Tell me if that works…but please do not hold me responsible if the processor is
then destroyed. Everything said in this article is provided with no guarantees
and every person should first think logically (about if what he is about to do
violates the law or will harm any person or hardware or equipment) before
trying to do anything written or implied here. Remember: experimenting is a
good thing as long as it is not against the law or common sense…
Another way is to store the machine code in
RAM. There are some ways one might try in order to do this.
First of all, one can use the tools given to
him by the computers operating system. Commodore computers back in 80’s, had an
embedded machine code monitor which allowed the user to write directly in
machine code. Windows do not have such a tool because allowing everyone storing
easily machine code into Windows RAM would be catastrophic: every hacker in the
world would literally party…However there are some ways: Hackers often use
buffer overrun attacks (search Yahoo! about that) in order to execute machine
code in a computer. If for example one declares a char variable in C++ with a
length of 5 and then tries to store in than variable the code 1000111010 (which
has 10 digits) then a buffer overrun would follow and the 5 digits that cannot
fit in the 5-digit variable will load themselves in a RAM location. Someone who
has the knowledge can make that code loaded in to RAM execute and harm the
computer. Knowing how this machine code works is crucial for software security.

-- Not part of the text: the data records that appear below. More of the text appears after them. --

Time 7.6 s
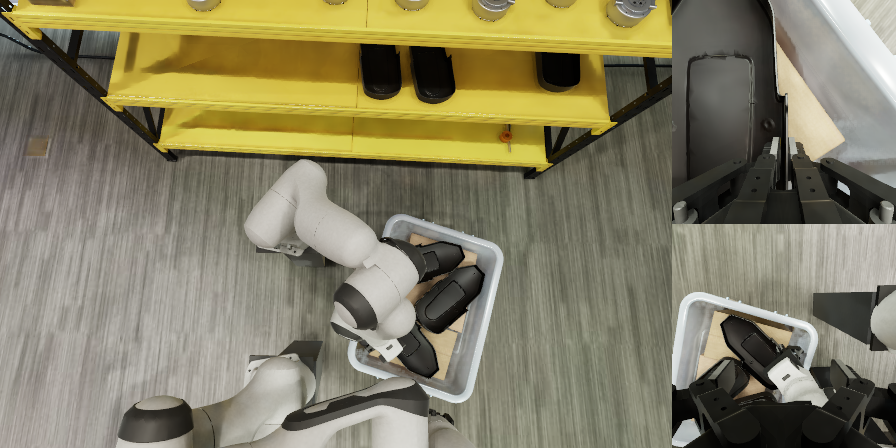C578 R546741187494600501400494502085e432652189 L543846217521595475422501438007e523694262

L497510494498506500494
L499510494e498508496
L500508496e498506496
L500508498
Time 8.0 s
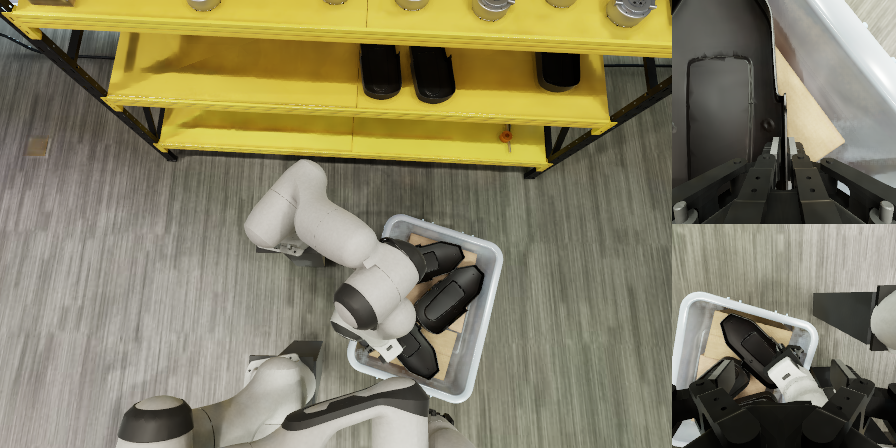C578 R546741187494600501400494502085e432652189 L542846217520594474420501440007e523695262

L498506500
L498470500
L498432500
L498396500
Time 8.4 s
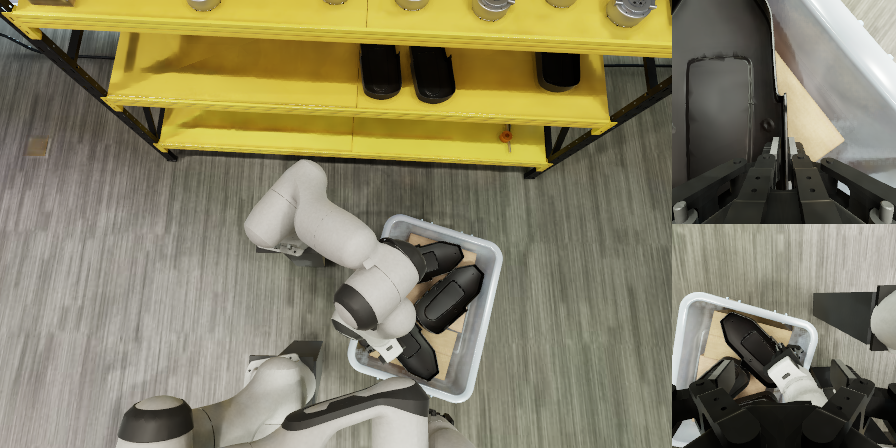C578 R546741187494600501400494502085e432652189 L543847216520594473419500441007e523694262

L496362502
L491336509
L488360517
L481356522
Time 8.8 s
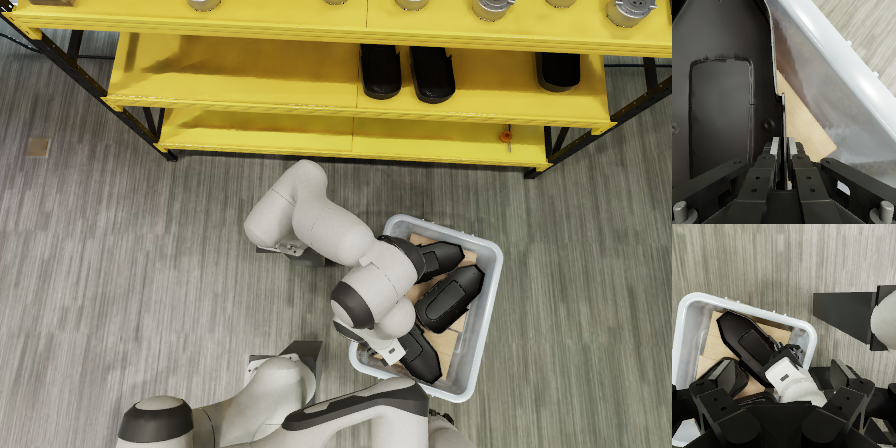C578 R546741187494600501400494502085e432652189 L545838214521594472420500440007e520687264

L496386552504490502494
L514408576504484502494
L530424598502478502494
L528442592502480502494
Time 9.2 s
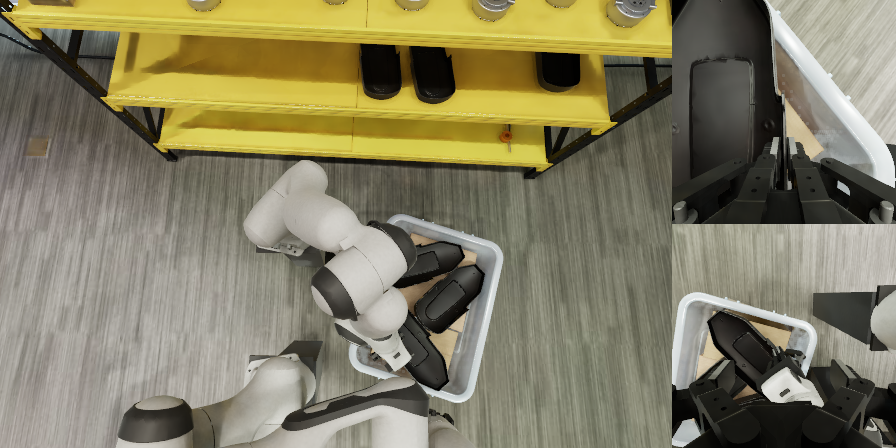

That is one good reason for you having to learn machine code and understand how
it works! SQL injections (again, search Yahoo! to find out more) are also a way
to plant machine code into a computer’s memory. Another, more legal, way to
store a program directly in machine code is by using a binary stream writer in
C++. Just write the machine code instructions you want in binary format this
way and you will have an executable program ready in no time. BASIC also offers
ways to enter machine code. Commodore users cannot easily forget the PEEKS and
POKES…If you do not like any of these ways, just be inventive. For example you
can type 0101010001 in Notepad and save the file as “test.exe” (by the way,
this will probably do nothing, but at least you have tried!)… Again do not hold
me responsible for any damage caused to your computer. Anything written here is
provided with no warranties and in case you want to program (in HLL, assembly
or machine code) you must first study a lot and be 100% sure that what you do
is legal and not harmful to you H/Y or to others.
Secondly, you can write your own Operating
System in which you can define on your own the way the user has access to RAM. When
working under Linux or Windows (or any other OS developed by someone else, but
not you) you must obey the Linux / Windows rules in order to store and execute
machine code. But in your own OS, you set the rules. It is that simple. In that
way, it will be easy for him to store 1010101001010 in RAM (in the Code Segment
Register – CS – and the IP to be exact, since the CS:IP memory location points
to the location of the next command to be executed) and execute it. Seek
information in Yahoo! about writing your own boot strap (most of them are
written in assembly – i.e. with NASM) and then the kernel (the core) of your
operating system that the boot strap will load in the first place (the kernel
can be written in C or C++ or any othe HLL).